The European Union, which now holds millions of voiceless, voteless Europeans in thrall to a heedless Brussels bureaucracy, was put into place little by little over a 50-year period, Corsi writes, not by the citizens of the member states, but by elitists who disguised their goal of a regional government.

In The Late Great USA, Corsi details:

1. The tactics unelected globalist business leaders, bureaucrats and taxpayer-funded academics are using to lead to the merger of the United States with Mexico and Canada

2. How the state of Texas is seizing millions of acres of privately owned land so foreign investors can cash in on a NAFTA super-highway from Mexico to the Canadian border.

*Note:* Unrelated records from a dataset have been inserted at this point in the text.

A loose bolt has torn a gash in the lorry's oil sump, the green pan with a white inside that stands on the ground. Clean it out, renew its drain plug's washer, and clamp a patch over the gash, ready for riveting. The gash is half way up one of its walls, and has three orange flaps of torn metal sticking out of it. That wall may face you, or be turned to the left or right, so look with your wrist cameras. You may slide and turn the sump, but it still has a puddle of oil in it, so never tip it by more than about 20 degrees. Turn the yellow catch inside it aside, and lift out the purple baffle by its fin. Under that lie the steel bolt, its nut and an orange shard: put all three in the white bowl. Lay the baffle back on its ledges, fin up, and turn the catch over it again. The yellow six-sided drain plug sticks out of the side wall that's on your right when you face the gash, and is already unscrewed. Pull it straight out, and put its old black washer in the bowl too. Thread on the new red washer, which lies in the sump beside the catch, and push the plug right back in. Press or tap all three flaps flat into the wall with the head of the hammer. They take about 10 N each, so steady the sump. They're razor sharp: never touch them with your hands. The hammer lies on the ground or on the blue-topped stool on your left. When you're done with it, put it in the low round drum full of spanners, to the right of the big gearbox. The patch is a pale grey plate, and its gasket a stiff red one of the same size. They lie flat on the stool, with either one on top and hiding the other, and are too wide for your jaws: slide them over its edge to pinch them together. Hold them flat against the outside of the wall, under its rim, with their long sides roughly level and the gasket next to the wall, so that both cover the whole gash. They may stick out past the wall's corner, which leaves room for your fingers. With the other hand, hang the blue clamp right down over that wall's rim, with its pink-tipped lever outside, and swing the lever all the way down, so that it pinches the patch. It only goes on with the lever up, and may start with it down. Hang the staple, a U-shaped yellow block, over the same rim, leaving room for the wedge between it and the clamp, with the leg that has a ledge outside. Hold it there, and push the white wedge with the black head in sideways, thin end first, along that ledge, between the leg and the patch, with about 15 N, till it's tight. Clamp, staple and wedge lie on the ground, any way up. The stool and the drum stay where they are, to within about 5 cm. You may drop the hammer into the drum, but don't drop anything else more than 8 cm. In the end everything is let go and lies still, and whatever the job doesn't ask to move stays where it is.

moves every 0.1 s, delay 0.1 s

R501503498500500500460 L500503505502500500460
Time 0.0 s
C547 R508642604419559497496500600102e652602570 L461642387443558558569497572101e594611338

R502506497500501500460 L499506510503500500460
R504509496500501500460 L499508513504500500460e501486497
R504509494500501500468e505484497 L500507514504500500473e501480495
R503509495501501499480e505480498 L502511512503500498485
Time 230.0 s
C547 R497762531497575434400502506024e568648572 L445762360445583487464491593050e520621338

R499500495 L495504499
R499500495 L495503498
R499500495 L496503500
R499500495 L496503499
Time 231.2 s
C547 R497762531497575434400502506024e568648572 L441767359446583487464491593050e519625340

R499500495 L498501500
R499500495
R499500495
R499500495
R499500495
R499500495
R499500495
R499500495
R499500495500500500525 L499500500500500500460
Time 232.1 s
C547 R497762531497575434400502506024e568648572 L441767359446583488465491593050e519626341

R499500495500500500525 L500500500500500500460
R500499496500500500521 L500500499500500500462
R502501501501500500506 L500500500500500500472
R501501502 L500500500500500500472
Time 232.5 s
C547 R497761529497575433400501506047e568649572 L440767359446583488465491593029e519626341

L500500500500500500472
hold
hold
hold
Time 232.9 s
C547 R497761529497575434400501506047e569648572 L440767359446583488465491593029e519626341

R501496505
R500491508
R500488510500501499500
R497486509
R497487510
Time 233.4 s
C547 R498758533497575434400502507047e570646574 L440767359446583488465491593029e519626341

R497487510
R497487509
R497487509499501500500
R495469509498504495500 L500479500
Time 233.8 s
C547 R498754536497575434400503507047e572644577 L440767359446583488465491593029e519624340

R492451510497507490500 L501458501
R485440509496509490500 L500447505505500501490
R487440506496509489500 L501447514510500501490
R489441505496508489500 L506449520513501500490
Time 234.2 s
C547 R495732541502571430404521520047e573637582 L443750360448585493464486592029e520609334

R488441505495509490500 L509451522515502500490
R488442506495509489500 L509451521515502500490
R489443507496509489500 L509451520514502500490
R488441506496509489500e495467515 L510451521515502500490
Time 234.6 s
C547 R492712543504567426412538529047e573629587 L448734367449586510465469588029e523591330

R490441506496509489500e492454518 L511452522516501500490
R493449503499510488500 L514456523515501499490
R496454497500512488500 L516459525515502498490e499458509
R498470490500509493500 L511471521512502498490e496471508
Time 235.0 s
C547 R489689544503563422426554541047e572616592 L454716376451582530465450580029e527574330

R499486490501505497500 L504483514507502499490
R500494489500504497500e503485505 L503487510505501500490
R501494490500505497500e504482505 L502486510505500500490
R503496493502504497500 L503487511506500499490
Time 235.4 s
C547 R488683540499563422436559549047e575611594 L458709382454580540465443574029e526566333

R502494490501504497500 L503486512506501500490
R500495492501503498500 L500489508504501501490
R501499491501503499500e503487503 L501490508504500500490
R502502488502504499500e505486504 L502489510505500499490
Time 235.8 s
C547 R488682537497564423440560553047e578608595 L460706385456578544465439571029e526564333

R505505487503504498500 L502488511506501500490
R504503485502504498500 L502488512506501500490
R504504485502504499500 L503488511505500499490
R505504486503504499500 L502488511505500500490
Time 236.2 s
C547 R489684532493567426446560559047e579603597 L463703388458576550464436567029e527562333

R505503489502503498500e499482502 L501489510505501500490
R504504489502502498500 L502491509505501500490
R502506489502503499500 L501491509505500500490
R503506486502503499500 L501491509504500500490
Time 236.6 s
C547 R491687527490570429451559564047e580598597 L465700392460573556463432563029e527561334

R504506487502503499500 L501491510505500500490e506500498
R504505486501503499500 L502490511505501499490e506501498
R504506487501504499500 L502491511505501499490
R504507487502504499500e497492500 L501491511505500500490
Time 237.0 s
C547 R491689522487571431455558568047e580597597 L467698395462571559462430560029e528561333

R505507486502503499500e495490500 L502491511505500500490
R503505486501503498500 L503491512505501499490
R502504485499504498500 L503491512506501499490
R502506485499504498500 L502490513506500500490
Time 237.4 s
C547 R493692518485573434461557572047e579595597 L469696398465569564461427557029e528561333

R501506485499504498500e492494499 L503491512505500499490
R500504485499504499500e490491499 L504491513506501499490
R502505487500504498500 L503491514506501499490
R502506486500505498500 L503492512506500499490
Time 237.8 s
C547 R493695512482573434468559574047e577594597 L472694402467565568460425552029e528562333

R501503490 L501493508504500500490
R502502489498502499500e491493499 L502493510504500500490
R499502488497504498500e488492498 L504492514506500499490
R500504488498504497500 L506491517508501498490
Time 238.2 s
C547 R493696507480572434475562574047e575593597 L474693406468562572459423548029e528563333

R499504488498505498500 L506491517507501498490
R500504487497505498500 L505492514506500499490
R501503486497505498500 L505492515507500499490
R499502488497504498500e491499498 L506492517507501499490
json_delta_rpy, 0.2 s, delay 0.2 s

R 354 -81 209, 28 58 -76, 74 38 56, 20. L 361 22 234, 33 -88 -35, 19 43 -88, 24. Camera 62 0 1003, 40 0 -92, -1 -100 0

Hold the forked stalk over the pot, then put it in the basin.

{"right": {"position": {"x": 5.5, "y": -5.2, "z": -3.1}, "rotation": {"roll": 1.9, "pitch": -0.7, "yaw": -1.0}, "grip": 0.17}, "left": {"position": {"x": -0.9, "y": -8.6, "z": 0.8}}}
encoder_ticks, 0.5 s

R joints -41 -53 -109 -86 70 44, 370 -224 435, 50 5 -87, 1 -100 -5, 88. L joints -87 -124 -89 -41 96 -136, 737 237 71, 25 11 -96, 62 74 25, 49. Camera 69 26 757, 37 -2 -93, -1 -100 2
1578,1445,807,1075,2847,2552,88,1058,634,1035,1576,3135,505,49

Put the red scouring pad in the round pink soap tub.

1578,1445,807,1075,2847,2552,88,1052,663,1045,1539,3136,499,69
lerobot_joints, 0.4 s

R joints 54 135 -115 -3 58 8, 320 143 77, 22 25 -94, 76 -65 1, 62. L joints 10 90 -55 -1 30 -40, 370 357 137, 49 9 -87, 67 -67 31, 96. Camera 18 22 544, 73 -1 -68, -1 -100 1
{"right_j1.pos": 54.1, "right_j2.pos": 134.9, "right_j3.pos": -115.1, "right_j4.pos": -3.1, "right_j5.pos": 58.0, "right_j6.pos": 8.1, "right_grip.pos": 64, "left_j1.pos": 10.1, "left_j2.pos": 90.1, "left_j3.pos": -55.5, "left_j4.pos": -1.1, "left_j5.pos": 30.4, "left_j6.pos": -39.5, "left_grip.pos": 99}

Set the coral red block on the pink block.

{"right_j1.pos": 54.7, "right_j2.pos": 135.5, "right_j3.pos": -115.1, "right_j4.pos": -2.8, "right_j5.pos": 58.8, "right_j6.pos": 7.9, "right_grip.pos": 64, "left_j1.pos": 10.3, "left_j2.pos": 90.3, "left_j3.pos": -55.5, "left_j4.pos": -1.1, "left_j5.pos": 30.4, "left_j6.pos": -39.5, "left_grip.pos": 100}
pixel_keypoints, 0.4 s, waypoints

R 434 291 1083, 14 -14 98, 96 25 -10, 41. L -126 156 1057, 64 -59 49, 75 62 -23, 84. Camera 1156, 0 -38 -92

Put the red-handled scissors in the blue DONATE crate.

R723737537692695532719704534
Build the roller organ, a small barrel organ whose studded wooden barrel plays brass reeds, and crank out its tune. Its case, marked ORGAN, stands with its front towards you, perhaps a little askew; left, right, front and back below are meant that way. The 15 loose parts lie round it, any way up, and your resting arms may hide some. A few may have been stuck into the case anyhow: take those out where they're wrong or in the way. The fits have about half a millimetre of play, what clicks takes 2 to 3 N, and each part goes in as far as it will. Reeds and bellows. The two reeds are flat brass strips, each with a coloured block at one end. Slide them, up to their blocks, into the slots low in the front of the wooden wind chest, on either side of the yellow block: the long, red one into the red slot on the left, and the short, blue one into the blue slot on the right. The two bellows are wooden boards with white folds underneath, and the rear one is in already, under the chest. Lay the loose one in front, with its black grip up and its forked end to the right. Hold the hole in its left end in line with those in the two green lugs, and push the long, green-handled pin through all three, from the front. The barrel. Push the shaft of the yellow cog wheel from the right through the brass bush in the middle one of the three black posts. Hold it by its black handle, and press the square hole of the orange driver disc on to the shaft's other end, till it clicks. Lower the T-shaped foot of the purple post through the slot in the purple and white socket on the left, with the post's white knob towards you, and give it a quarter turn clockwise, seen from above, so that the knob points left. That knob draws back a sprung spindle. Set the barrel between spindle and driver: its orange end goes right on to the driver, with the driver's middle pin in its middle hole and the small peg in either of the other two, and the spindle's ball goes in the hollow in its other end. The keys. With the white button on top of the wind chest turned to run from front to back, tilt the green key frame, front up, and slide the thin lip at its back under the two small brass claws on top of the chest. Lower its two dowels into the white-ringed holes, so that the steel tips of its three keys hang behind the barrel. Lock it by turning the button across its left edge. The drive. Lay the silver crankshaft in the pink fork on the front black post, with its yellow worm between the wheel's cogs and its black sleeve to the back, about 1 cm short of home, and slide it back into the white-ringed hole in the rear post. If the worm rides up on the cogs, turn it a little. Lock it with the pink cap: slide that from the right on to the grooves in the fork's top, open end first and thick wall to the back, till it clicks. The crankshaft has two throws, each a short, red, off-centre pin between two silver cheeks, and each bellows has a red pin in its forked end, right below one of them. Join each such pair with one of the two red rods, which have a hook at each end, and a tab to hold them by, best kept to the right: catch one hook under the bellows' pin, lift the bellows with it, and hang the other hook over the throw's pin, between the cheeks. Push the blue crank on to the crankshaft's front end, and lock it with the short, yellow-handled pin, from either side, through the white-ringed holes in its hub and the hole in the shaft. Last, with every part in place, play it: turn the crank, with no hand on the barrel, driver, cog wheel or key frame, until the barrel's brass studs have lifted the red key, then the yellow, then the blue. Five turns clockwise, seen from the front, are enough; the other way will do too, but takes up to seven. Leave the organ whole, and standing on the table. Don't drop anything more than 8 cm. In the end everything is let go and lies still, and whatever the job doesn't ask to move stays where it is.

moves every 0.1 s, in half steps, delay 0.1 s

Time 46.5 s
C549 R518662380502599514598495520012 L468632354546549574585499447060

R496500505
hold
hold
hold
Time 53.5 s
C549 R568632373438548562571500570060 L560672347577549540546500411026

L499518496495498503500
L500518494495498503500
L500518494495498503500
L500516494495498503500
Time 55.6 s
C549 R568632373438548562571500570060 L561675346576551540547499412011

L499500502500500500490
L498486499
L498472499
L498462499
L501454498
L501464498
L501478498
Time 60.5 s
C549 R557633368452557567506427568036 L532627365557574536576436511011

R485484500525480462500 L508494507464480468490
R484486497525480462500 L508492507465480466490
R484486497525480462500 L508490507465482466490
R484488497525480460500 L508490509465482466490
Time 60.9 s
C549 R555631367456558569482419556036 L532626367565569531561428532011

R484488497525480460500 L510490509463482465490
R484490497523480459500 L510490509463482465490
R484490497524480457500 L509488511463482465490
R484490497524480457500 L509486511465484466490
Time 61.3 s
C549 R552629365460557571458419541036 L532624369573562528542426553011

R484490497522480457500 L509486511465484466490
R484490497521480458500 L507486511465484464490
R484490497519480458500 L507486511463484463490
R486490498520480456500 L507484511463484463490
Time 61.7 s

3. How China, through its proxies in Mexico, plans to bring the world's sole superpower to its knees economically – without firing a shot. A North American Union would not just be the end of America as we know it, claims Corsi, but the beginning of an EU-like nightmare – a bureaucratic coup d'etat foisted upon millions of Americans without their knowledge or consent. The Late Great USA is a meticulously researched story of deceit, the chapters of which are being written in secret. For Corsi, The Late Great USA is nothing less than a wake-up call to the American people.

The Security and Prosperity Partnership is not just unconstitutional, but an act of treason at the highest levels, he says. Anyone who cares about the future of this country – our children’s future – must act now against a North American Union and the underhanded way in which our sovereignty is being compromised, one illegal alien at a time.Corsi, a WND columnist, received a Ph.D. from Harvard University in political science in 1972 and has written many books and articles, including the No. 1 New York Times best-seller, Unfit for Command: Swift Boat Veterans Speak Out Against John Kerry. Corsi's most recent book was authored with Michael Evans: Showdown with Nuclear Iran. Corsi's other recent books include Black Gold Stranglehold: The Myth of Scarcity and the Politics of Oil, which he co-authored with WND columnist Craig. R. Smith, and Atomic Iran.